Laurel gave a throaty chuckle. “I’m fairly certain I did worse to them. In their eyes I was their bratty little sister, and I did a better than fair job of proving them right.” Her head tilted to one side as she studied him. “What about you? Brothers? Sisters?”

“Neither.”

“Oh, that is too bad. You missed out.”

“Well, I didn’t have anyone daring me to kill myself.”

“It wasn’t like that.”

“Uh-huh.” He looked up at the falls again and shook his head. “Maybe not, but that was the likely outcome if you had jumped.”

Laurel frowned. “I don’t suppose you can understand, you being without brothers or sisters of your own, but George and Martin weren’t deliberately mean. They were young, too. Thoughtless. They didn’t see as far as the consequences until I was almost at the top. George had already started up after me. See? They wanted to make it right. To protect me. It was always that way. That’s what brothers do. Sisters, too, I reckon.”

“Hmm. You’re right. I don’t know about that, but I had a lot of women around me growing up. Not sisters exactly.More like aunts. No blood relations except for my mother, but every one of them looked out for me.”

“Then you know about family.”

“Of a particular kind, yes.”

“Your aunts... were they...?” She hesitated, reluctant to finish what she’d started.

“Whores? Yes. Like my mother. I grew up in a house very much like Mrs. Fry’s establishment.”

“A brothel,” she said flatly.

He nodded. “A brothel. My mother’s parents tried to take me away when I was an infant and again when I was seven, but my mother wasn’t amenable to that arrangement. They hired lawyers. She hired better ones. Her parents didn’t want her in their home again. Everything hinged on that. When they learned she was pregnant, they turned their backs on her, called her a whore. She always maintained that’s why she became one. For a lot of years, I believed her, but later I began to understand that it helped her to blame them for her choices.”

“So they only wanted you.”

“That’s right. Bastard or not, I was my grandfather’s heir. The only child of his only child. I have no doubt he loved my mother, but it wasn’t reason enough to forgive her.”

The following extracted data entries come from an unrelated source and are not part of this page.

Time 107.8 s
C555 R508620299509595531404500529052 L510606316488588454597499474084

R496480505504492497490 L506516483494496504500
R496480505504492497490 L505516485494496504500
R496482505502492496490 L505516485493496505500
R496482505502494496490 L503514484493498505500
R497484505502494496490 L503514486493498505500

“May I ask about your father?”

“There’s nothing to tell you. I don’t know who he is because my mother would never say. She never told her parents either, which is part of what infuriated them. I suspect he was married. I have no proof of it, but it makes sense that it would be motivation for her silence.”

“She was protecting him,” said Laurel.

“If I’m right, it’s more likely that she was protecting his wife. The town was already scandalized by my mother’s behavior. Knowing her, she would not have wanted to destroy another family.”

“I don’t know if I could be so magnanimous.”

“There’s that,” he said, “but Mother is also a bit of a martyr.”

“Are your grandparents still living?”

“No. They died within a few months of each other not long after my grandfather’s factory was burned to the ground. The last time Confederate soldiers came to Chambersburg, they left a lot of ash and rubble in their wake. My grandfather didn’t have the will to rebuild.”

Laurel nodded her understanding but said nothing.

Call said, “I didn’t know any of this when it happened. I was deep in the South by then. I learned all of it when I returned home. That was years later and the town was still recovering.”

“What about your mother?”

“A survivor. By the time Johnny Reb came calling, my mother was the owner of the house. She says she paid a ransom to keep the soldiers from setting fire to the house, but I think she may have offered more than that. I heard other families paid ransom and had their homes destroyed anyway. The fact that her place was left standing did not endear her to her neighbors, but she redeemed herself to a large extent by taking in whole families, feeding and clothing them, giving them medical care if they needed it and sometimes money if they needed it more. She kept her home open for that purpose until families rebuilt or found shelter with relatives.”